A pharma millionaire is suing four hunters for $7 million, and the results will have a huge impact

OnX is an app that’s intended to help hunters find public land so they can go after deer, elk, or whatever they happen to be hunting. At first glance, that may not seem like news, but users of that app get an invaluable view of just who owns the property around them, which is critical when trying to reach public lands where hunting is legal. They have also gotten a very clear view of something that is otherwise hidden from the public: how corporations, millionaires, and billionaires have blocked out huge chunks of public property so that they alone can access it—without paying a dime.

They do this by creating public land “islands,” areas that are surrounded by privately held property. The public lands in these islands become de facto parts of the surrounding property. In most states, there is absolutely no rule that says the property owners have to do anything to allow access to that island of land.

Now, in what may be one of the most egregious case of someone using their power and wealth to bully both local residents and officials, drug company executive Fredric Eshelman—net worth $380 million—is trying to make the situation even worse. He’s trying to block off huge areas of land even when he doesn’t surround them, by pressing a case that would make it much easier to prevent the public from reaching public land.

In the process, Eshelman is trying to financially destroy four hunters for “trespassing,” even though they literally never set one foot on his property. The outcome of this case will affect not just hunters and fishermen, but hikers, bird watchers, artists, photographers, and anyone who simply wants to access land that belongs to all of us.

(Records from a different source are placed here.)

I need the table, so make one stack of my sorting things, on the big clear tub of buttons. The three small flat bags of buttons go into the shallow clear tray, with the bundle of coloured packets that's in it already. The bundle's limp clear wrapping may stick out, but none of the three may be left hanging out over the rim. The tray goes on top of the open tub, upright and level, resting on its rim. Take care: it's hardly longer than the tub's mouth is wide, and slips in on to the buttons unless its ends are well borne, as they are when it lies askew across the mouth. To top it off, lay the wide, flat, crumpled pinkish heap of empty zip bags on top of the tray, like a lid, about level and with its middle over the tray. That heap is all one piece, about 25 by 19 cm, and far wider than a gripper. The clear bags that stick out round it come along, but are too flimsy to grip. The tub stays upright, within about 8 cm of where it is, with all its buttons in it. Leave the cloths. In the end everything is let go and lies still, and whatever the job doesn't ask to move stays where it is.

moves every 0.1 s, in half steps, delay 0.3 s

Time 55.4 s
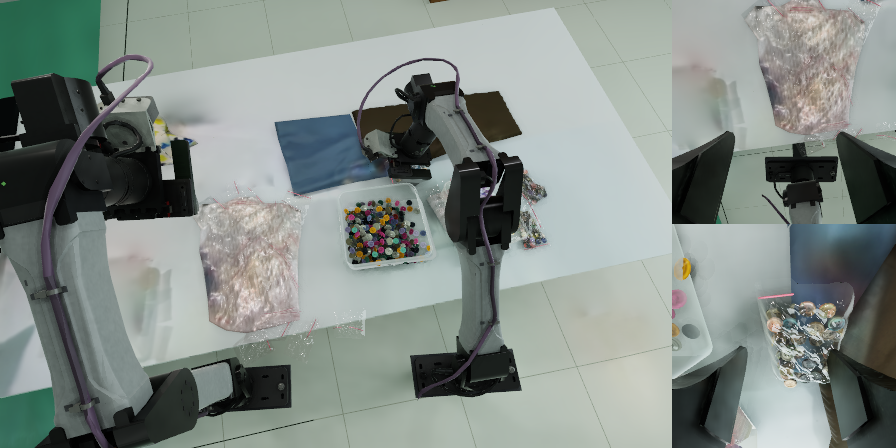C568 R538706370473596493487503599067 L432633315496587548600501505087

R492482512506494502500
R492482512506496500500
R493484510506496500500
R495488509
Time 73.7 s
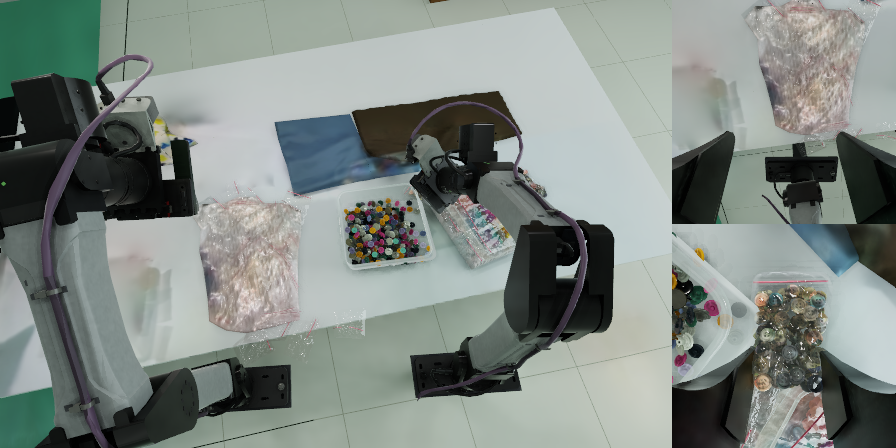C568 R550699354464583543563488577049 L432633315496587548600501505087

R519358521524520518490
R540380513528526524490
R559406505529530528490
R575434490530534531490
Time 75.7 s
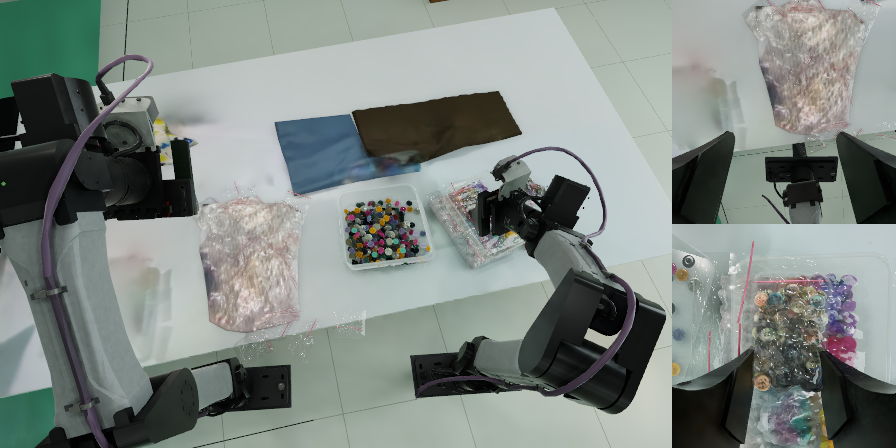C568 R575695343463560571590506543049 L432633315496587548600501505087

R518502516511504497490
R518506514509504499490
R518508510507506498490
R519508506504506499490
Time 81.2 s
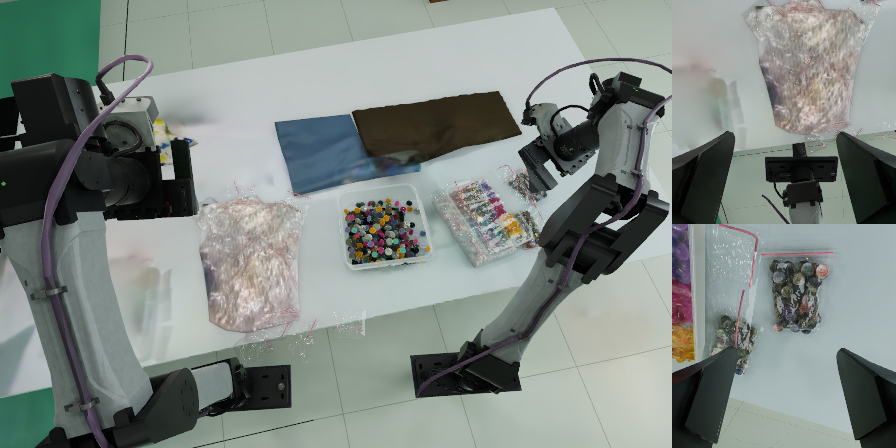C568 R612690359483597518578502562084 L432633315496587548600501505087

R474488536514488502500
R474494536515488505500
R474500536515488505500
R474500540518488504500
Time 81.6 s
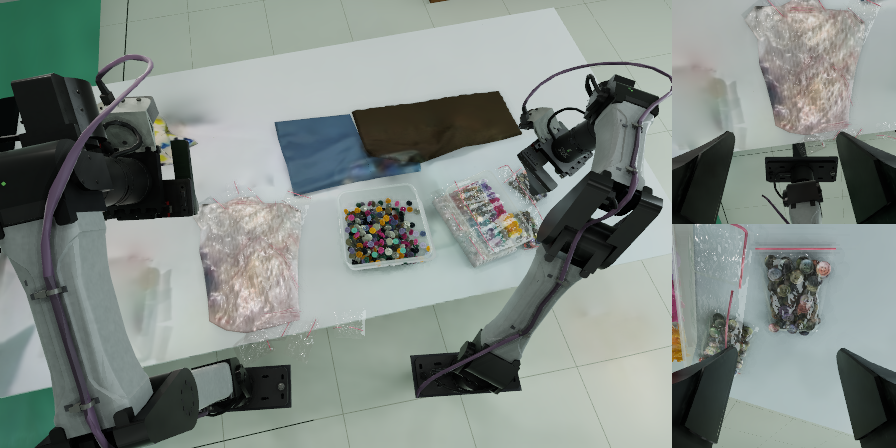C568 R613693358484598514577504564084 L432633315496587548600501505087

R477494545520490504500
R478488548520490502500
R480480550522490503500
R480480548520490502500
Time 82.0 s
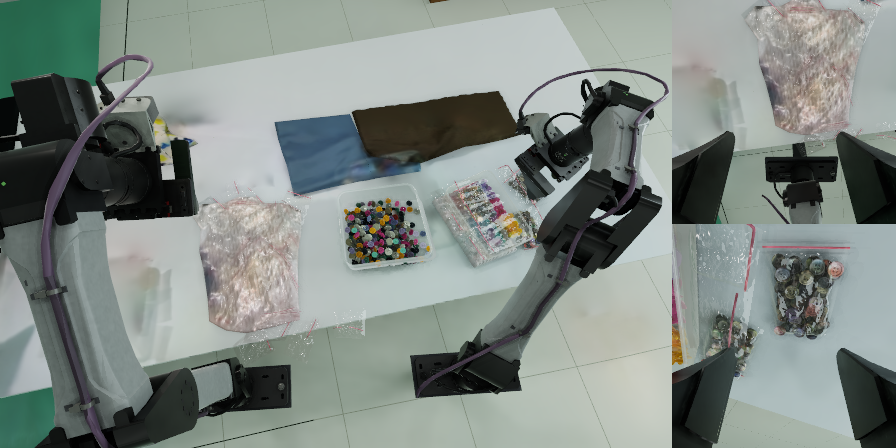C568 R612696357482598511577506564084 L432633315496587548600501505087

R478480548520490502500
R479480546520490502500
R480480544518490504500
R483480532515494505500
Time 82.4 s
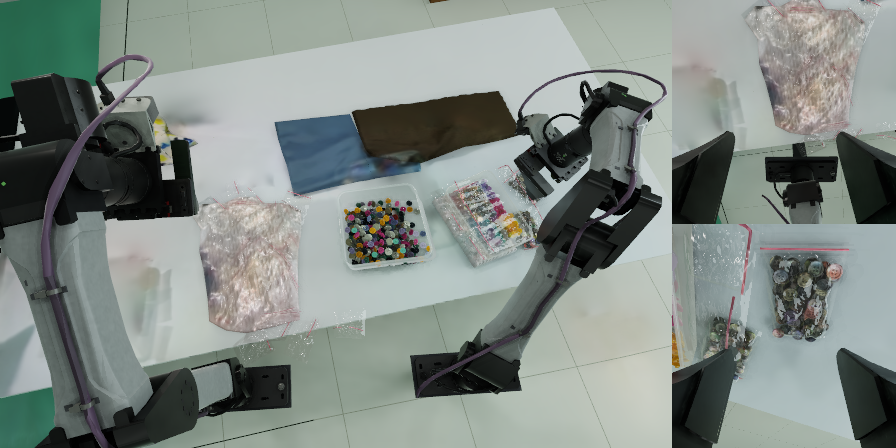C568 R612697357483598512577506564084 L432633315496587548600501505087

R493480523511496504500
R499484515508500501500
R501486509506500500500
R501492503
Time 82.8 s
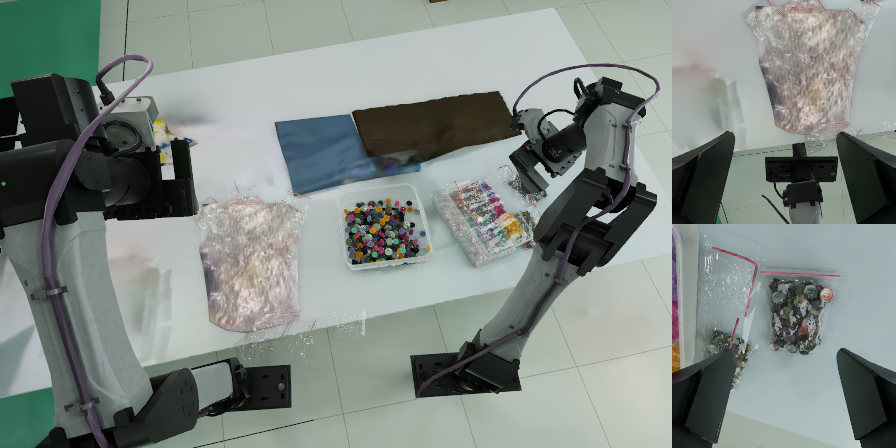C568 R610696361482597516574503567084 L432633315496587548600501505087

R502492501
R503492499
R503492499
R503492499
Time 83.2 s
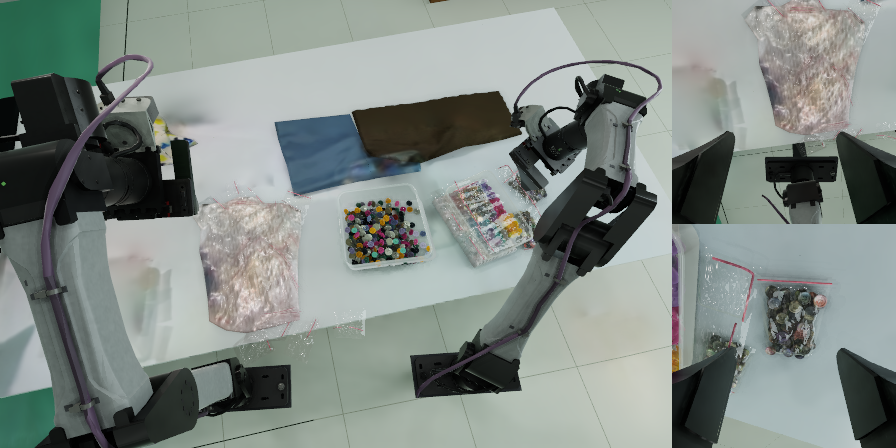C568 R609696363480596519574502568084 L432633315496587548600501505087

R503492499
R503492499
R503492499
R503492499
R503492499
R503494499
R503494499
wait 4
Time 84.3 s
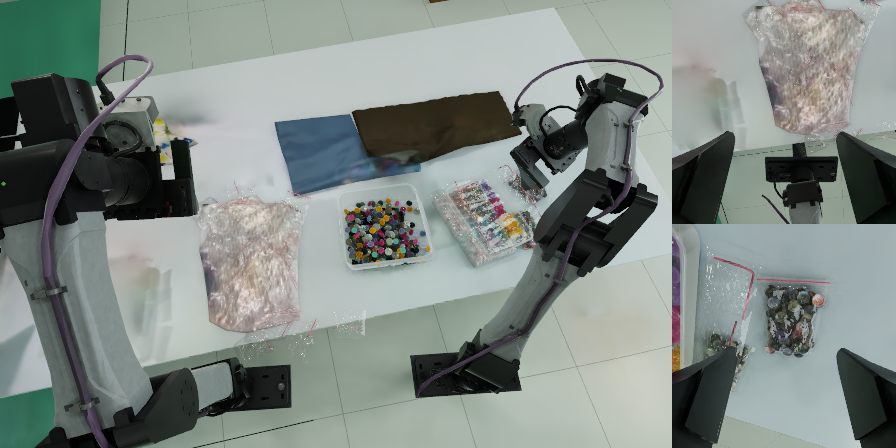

As The New York Times reported on Saturday, the OnX app is at the center of the controversial case now being tried in Carbon County, Wyoming, because that app was used by Missouri bow hunter Bradly Cape in plotting how out he would access the public lands around Elk Mountain in Wyoming.

Well aware of how prickly many land owners are about hunters crossing their property, Cape located an area of “checkerboard” control. That is, the land is divided into one mile-by-one mile sections, half of which are public property, half of which are privately owned, like the black and white squares on a checkboard.

At one place on this checkboard map, Eshelman controlled two squares that met at a corner. The other two squares were public property. Using OnX, Cape mapped out the exact location and led three friends in stepping across the corner from one public square to the other. They not only didn’t step on Eshelman’s land, the area of his property they crossed was infinitely small. Not one state has laws against this “corner crossing,” which is common in areas where grants of public land were once given to railroad companies in an effort to “open up” the West.

Legally, Eshelman can’t run a fence across that corner. So instead he installed “no trespassing” signs at the corners of each of his squares, leaving only a few inches in between (a photograph of the signs is in the Times article). But in a return visit the hunters, aware of the signs after scouting the location, brought with them a specially constructed short ladder, allowing them to hop over the space between the signs . . . .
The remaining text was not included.